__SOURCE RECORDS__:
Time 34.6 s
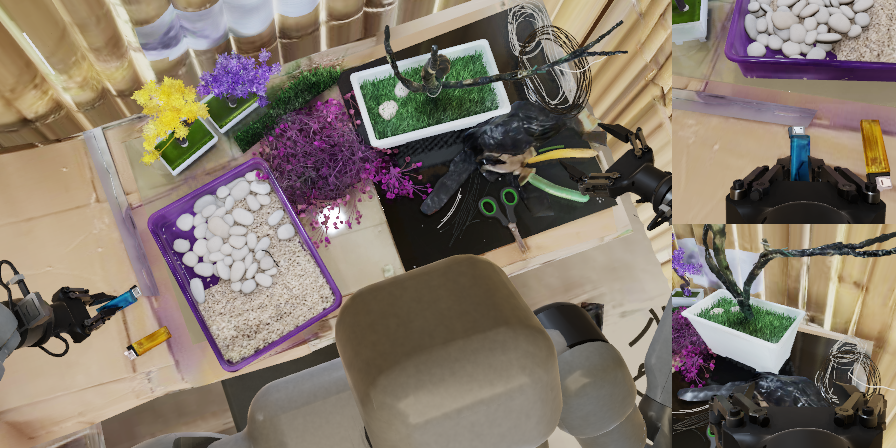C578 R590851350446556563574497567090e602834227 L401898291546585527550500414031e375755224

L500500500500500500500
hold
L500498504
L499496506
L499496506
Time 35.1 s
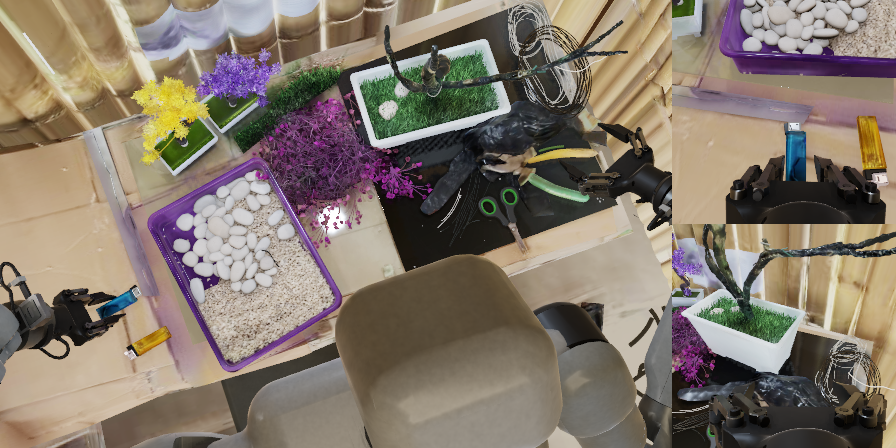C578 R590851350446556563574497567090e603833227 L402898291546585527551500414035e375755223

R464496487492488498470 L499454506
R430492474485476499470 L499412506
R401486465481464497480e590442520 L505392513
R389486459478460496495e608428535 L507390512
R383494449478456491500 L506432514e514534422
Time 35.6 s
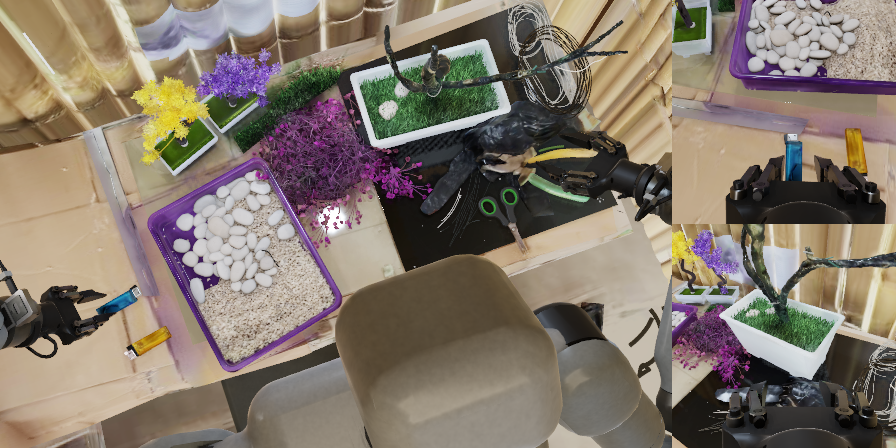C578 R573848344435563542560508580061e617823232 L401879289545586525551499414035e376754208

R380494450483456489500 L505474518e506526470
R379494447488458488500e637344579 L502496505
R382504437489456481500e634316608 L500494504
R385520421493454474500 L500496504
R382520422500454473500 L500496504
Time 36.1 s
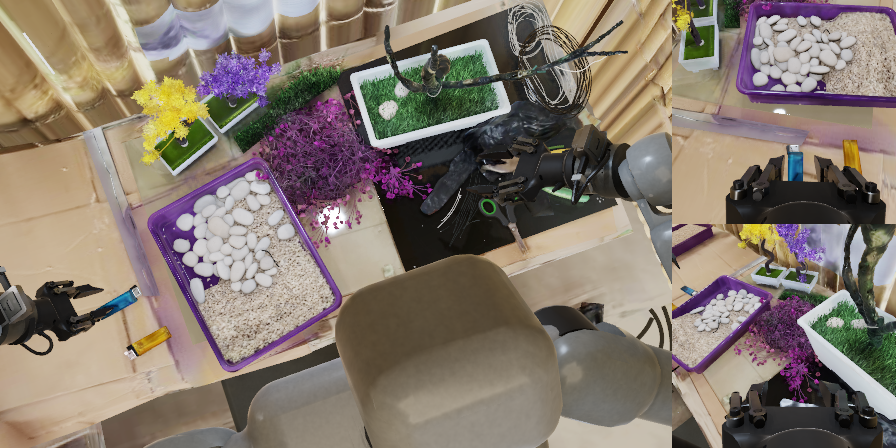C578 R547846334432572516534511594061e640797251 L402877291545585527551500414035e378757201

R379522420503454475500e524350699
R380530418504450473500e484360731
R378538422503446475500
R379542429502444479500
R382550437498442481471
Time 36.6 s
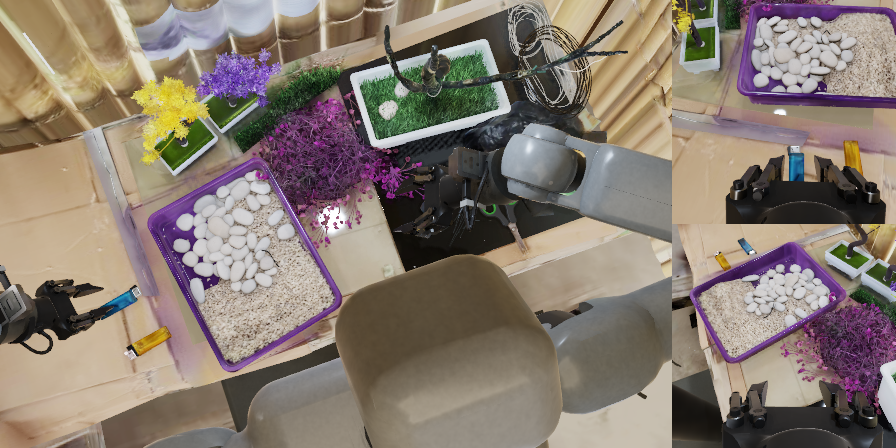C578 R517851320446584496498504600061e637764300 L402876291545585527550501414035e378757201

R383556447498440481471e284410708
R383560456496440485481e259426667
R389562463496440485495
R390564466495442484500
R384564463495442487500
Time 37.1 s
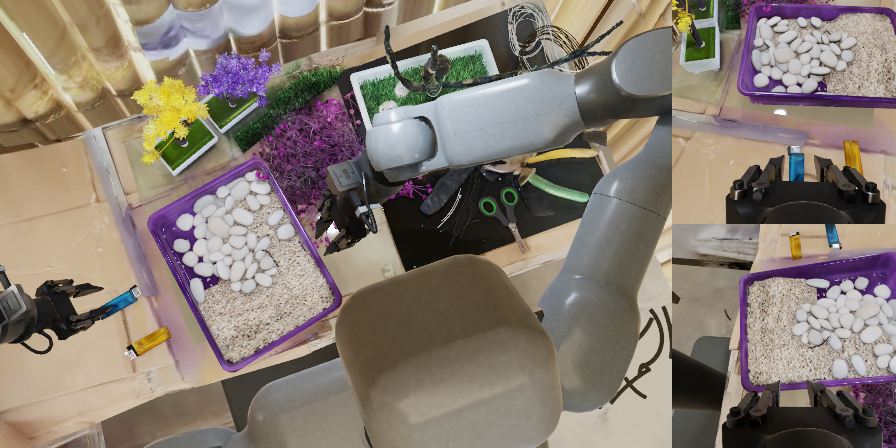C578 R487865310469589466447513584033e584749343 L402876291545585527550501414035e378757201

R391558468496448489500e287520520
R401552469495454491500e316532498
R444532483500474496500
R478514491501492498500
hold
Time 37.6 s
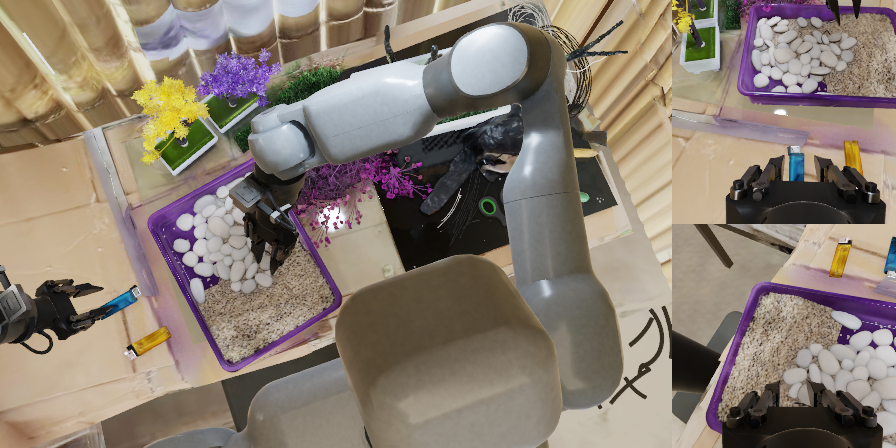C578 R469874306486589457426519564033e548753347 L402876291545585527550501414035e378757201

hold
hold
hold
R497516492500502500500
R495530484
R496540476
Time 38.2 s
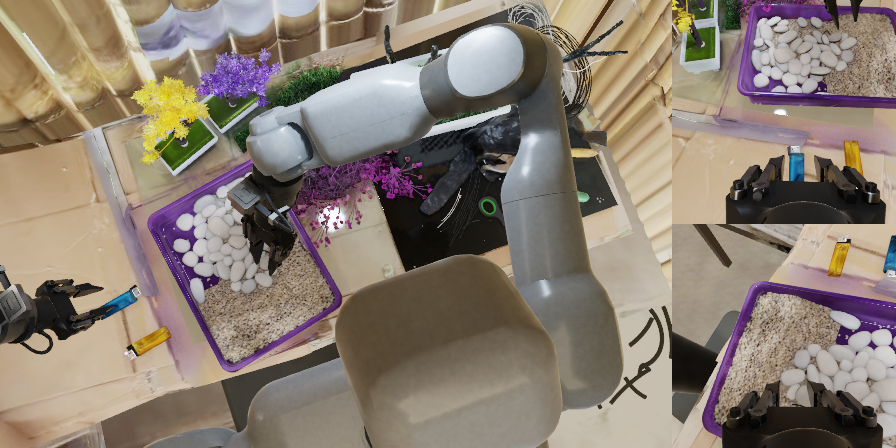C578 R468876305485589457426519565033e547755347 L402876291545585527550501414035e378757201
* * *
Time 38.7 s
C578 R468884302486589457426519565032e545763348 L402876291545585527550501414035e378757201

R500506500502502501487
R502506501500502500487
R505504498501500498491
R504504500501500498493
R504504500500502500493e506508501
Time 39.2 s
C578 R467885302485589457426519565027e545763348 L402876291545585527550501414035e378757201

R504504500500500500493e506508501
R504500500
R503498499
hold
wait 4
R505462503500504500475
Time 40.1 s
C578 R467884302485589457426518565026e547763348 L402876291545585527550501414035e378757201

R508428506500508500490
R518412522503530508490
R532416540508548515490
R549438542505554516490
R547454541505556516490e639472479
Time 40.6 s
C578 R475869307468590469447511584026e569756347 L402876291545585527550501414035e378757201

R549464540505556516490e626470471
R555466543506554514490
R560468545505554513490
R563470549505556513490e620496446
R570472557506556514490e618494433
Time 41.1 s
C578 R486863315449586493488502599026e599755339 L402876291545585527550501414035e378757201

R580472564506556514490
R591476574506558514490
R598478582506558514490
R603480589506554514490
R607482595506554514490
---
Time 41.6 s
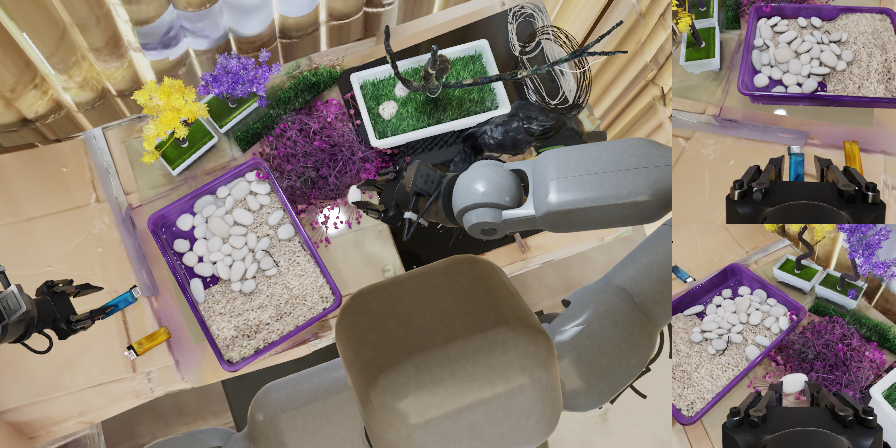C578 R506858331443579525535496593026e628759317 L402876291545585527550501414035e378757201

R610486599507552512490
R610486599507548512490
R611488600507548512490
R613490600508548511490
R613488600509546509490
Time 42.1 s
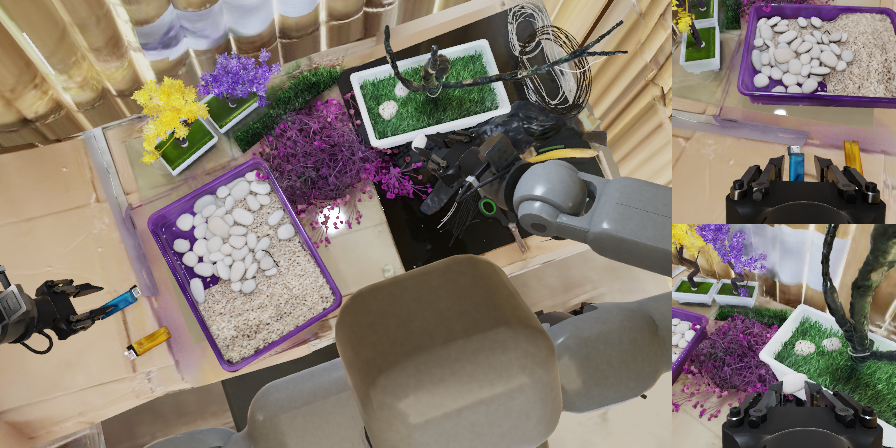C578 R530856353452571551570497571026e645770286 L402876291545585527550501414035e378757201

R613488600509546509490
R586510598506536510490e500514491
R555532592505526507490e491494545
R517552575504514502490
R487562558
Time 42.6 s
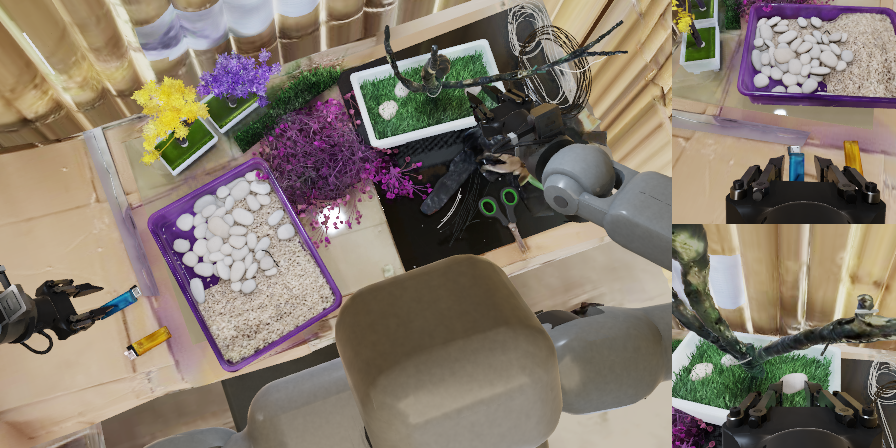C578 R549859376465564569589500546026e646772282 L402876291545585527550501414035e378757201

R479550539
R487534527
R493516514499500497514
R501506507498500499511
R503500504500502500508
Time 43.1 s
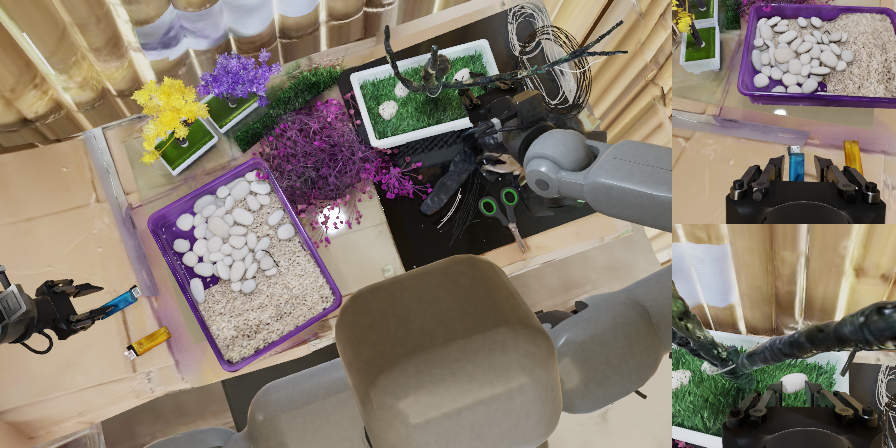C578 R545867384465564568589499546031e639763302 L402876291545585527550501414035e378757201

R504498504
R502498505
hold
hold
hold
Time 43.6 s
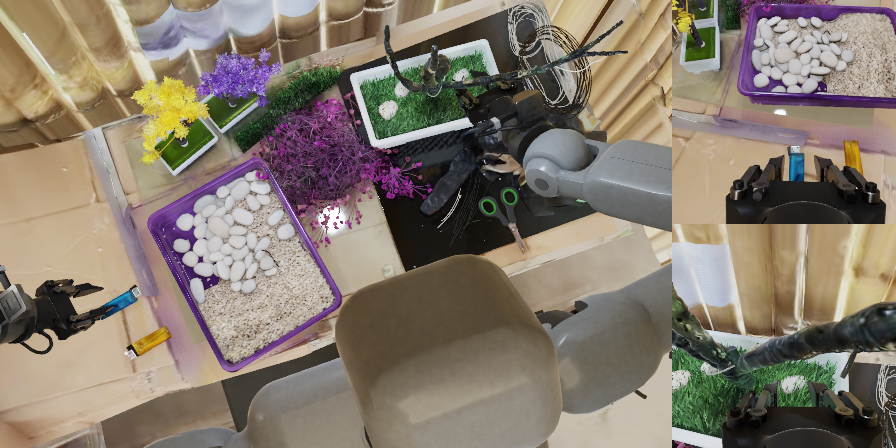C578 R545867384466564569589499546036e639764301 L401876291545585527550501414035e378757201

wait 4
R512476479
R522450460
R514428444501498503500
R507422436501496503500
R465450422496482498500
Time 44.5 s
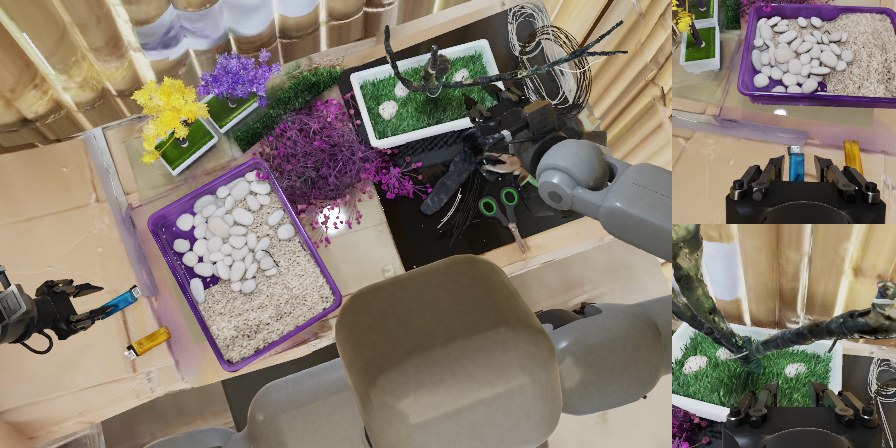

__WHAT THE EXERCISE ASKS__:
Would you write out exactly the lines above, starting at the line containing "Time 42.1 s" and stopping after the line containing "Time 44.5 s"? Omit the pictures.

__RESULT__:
Time 42.1 s
C578 R530856353452571551570497571026e645770286 L402876291545585527550501414035e378757201

R613488600509546509490
R586510598506536510490e500514491
R555532592505526507490e491494545
R517552575504514502490
R487562558
Time 42.6 s
C578 R549859376465564569589500546026e646772282 L402876291545585527550501414035e378757201

R479550539
R487534527
R493516514499500497514
R501506507498500499511
R503500504500502500508
Time 43.1 s
C578 R545867384465564568589499546031e639763302 L402876291545585527550501414035e378757201

R504498504
R502498505
hold
hold
hold
Time 43.6 s
C578 R545867384466564569589499546036e639764301 L401876291545585527550501414035e378757201

wait 4
R512476479
R522450460
R514428444501498503500
R507422436501496503500
R465450422496482498500
Time 44.5 s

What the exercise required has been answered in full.